STOCKWATCH.ID (NEWYORK) – Harga minyak mentah dunia ditutup turun pada akhir perdagangan Kamis (31/7/2025) waktu setempat atau Jumat pagi (1/8/2025) WIB. Investor tengah mencermati perpanjangan kesepakatan dagang antara Amerika Serikat dan Meksiko, serta lonjakan tak terduga pada stok minyak mentah AS.
Mengutip CNBC International, kontrak berjangka Brent melemah 71 sen atau 0,97% ke level US$72,53 per barel, di London ICE Futures Exchange.
Adapun harga minyak mentah West Texas Intermediate (WTI) untuk kontrak September turun 74 sen atau 1,06% ke posisi US$69,26 per barel, di New York Mercantile Exchange.
Padahal, sehari sebelumnya kedua acuan minyak ini sempat naik 1%.
Penurunan harga terjadi setelah Presiden Amerika Serikat, Donald Trump, mengumumkan perpanjangan kesepakatan dagang dengan Presiden Meksiko Claudia Sheinbaum selama 90 hari. Keduanya akan melanjutkan pembicaraan demi mencapai kesepakatan baru.
“Mexico akan terus membayar Tarif Fentanyl sebesar 25%, Tarif Mobil sebesar 25%, dan Tarif Baja, Aluminium, serta Tembaga sebesar 50%. Selain itu, Mexico juga sepakat untuk segera menghapus hambatan perdagangan non-tarif yang jumlahnya sangat banyak,” tulis Trump dalam unggahan di Truth Social.
Kabar ini memberi tekanan pada harga minyak, menurut John Kilduff, mitra di Again Capital New York. “Secara keseluruhan, tarif tersebut berdampak negatif bagi permintaan minyak ke depan, dan situasi dengan Meksiko ini hanya menunda masalah,” ujarnya.
Beban tambahan datang dari data persediaan minyak mentah AS. Energy Information Administration (EIA) melaporkan adanya kenaikan stok sebesar 7,7 juta barel menjadi 426,7 juta barel dalam sepekan yang berakhir 25 Juli. Kenaikan ini dipicu oleh ekspor yang lebih rendah.
Padahal, para analis sebelumnya memperkirakan akan terjadi penurunan sebanyak 1,3 juta barel.
Namun, ada sisi positif dari penurunan stok bensin. Persediaan bensin turun sebesar 2,7 juta barel ke 228,4 juta barel, jauh lebih besar dari ekspektasi penurunan 600.000 barel. Penurunan ini dianggap mendukung prospek permintaan bahan bakar selama musim liburan.
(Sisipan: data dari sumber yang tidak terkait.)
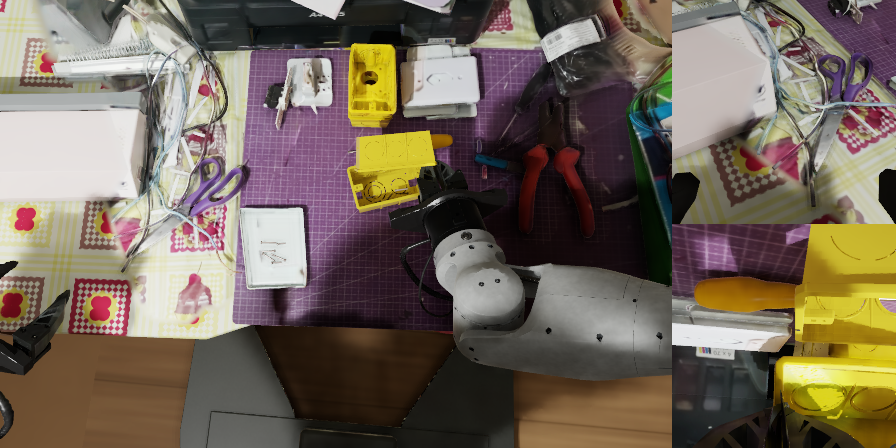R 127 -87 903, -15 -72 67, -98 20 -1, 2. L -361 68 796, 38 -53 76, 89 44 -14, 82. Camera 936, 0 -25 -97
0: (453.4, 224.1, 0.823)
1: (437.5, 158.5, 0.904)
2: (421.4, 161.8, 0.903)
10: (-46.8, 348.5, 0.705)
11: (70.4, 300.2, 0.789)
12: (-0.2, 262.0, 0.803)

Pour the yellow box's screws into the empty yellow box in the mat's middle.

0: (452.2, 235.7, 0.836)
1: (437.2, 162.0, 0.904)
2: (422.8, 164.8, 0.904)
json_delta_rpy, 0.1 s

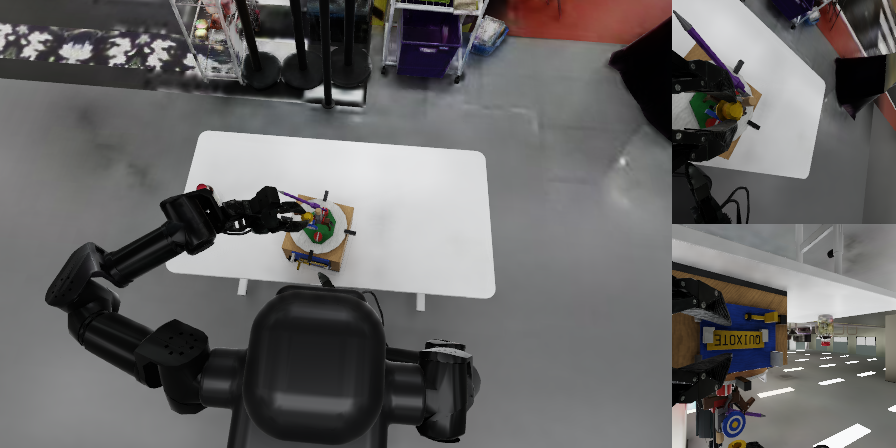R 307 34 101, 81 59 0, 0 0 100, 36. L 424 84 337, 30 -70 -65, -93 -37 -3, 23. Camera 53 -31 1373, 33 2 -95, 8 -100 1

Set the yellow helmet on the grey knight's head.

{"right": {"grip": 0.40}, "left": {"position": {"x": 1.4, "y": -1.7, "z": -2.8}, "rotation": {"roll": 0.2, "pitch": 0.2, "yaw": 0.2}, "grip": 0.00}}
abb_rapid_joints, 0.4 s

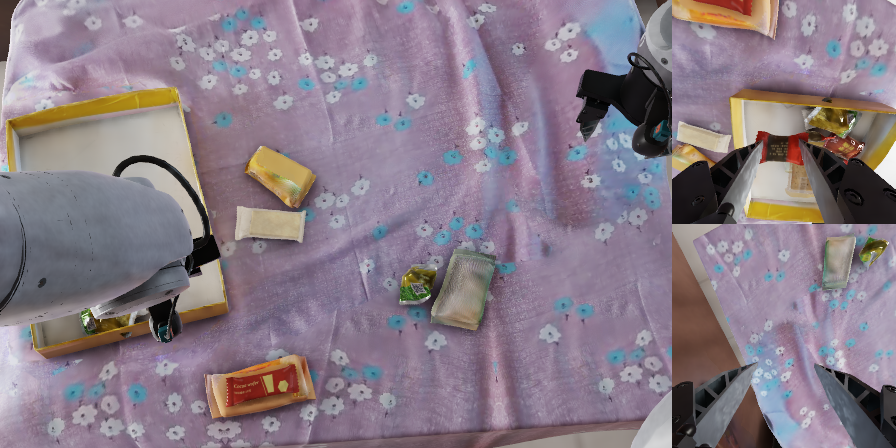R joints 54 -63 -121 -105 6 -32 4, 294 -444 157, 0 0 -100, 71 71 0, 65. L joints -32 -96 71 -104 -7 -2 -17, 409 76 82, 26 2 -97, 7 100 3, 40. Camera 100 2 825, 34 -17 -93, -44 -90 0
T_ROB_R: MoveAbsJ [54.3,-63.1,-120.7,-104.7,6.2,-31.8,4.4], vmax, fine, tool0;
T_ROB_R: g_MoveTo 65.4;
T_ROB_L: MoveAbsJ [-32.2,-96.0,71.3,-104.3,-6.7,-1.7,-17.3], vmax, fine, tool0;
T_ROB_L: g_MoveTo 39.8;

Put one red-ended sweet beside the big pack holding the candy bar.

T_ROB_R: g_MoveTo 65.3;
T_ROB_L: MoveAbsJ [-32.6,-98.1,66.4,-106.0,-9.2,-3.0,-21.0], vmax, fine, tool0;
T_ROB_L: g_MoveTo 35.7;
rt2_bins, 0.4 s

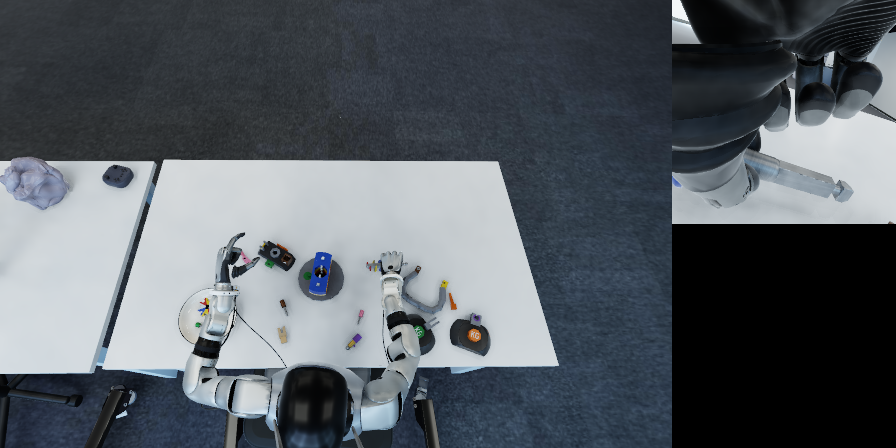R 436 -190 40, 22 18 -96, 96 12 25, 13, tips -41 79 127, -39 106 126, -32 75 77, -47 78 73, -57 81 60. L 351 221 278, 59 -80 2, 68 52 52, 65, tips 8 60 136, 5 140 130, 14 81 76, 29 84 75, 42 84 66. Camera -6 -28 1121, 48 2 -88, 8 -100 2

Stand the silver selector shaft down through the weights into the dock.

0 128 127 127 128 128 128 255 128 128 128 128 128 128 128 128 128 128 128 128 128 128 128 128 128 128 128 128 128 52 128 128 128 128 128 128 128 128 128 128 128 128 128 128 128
“Data inventaris AS menunjukkan kenaikan mengejutkan dalam stok minyak mentah, tetapi penurunan bensin yang lebih besar dari perkiraan mendukung pandangan permintaan tinggi selama musim berkendara. Dampaknya netral bagi pasar minyak,” kata analis Fujitomi Securities, Toshitaka Tazawa.
Ancaman sanksi baru dari AS terhadap Rusia juga jadi perhatian pasar. Awal pekan ini, Trump mengatakan akan menerapkan tarif sekunder 100% kepada mitra dagang Rusia jika negara itu tak menunjukkan kemajuan dalam mengakhiri perang Ukraina dalam 10–12 hari.
AS juga memperingatkan China agar berhenti membeli minyak dari Rusia. Bila tidak, negara itu bisa menghadapi tarif besar-besaran.
Sinyal tekanan mulai terasa. Menurut sumber Reuters, kilang minyak milik negara di India belum membeli minyak mentah Rusia dalam seminggu terakhir.
Di sisi lain, Departemen Keuangan AS pada Rabu mengumumkan sanksi baru terhadap lebih dari 115 individu, entitas, dan kapal yang terafiliasi dengan Iran. Langkah ini memperkuat kampanye tekanan maksimal AS setelah serangan udara terhadap fasilitas nuklir Iran pada Juni lalu.
Ketegangan geopolitik dan fluktuasi data inventaris masih menjadi penentu utama pergerakan harga minyak dalam waktu dekat. Pasar kini menanti arah kebijakan lanjutan dari Gedung Putih dan tanggapan negara-negara besar terhadap ancaman tarif.